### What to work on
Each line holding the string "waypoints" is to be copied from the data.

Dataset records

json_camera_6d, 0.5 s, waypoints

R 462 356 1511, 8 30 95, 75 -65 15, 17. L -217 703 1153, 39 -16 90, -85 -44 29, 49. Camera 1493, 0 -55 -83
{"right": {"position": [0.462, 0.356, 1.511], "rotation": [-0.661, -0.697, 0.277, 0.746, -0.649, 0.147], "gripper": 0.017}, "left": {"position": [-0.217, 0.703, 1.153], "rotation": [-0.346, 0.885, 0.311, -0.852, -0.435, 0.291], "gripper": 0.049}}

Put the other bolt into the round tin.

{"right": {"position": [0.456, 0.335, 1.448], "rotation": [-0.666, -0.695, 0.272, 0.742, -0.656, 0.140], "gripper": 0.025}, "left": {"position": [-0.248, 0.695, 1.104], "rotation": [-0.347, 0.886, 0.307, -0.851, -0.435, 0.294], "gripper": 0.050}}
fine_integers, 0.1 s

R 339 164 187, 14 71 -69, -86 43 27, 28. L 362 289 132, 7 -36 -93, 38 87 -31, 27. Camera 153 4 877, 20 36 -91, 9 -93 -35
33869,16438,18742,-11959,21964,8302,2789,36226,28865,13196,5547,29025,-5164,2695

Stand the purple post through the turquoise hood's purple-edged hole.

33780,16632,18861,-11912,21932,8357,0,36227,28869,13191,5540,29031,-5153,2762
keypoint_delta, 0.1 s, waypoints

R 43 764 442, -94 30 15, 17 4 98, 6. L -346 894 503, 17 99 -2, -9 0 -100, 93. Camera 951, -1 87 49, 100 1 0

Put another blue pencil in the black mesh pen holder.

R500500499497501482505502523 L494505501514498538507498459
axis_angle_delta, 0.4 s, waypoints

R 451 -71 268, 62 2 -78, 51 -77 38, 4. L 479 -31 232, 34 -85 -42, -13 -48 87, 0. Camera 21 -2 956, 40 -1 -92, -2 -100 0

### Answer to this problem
json_camera_6d, 0.5 s, waypoints
keypoint_delta, 0.1 s, waypoints
axis_angle_delta, 0.4 s, waypoints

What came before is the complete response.